The paper’s Theorem 1 states exactly the claim to be proved and establishes it by (i) proving in P^2 that an infinite family of same‑degree algebraic leaves lies in a pencil (Proposition 3.1), (ii) slicing by generic planes Π ≅ P^2 to force a global pencil in P^n, and (iii) using a tangency‑set argument to identify the extended holomorphic foliation with the Levi foliation; it then notes as a consequence that M is semialgebraic.

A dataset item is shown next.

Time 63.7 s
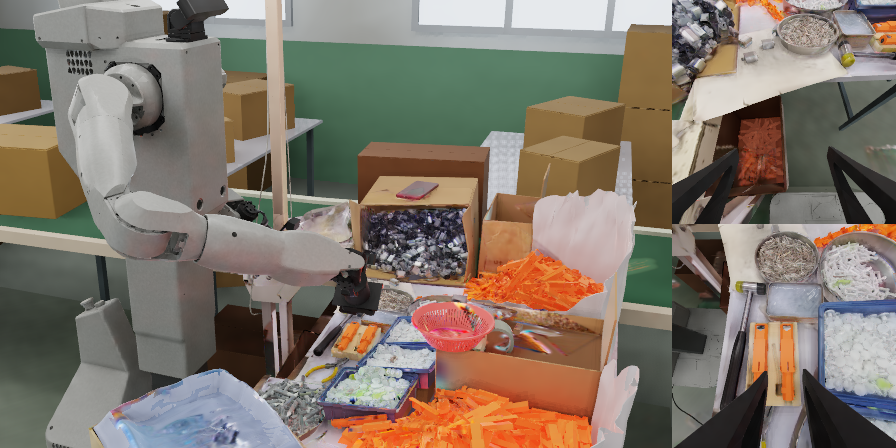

These steps are visible in the Introduction and the proof of Theorem 1 and Proposition 3.1, together with the slicing and tangency arguments . The candidate solution mirrors this blueprint almost verbatim: local Cartan normal form, identification of a fixed degree, the Bézout–pencil lemma in P^2, slicing to obtain a global pencil, and a tangency argument that the extended foliation coincides with the Levi foliation. Minor differences include (a) an overly strong claim about overlap changes of local first integrals being “real affine” (the paper only needs that they preserve real values along Mreg), and (b) a nonstandard route to semialgebraicity via a single Möbius normalization of the rational first integral; the paper states the semialgebraic consequence and elsewhere leverages known results in that direction. Overall, both are correct, with essentially the same proof skeleton and only minor points requiring clarification .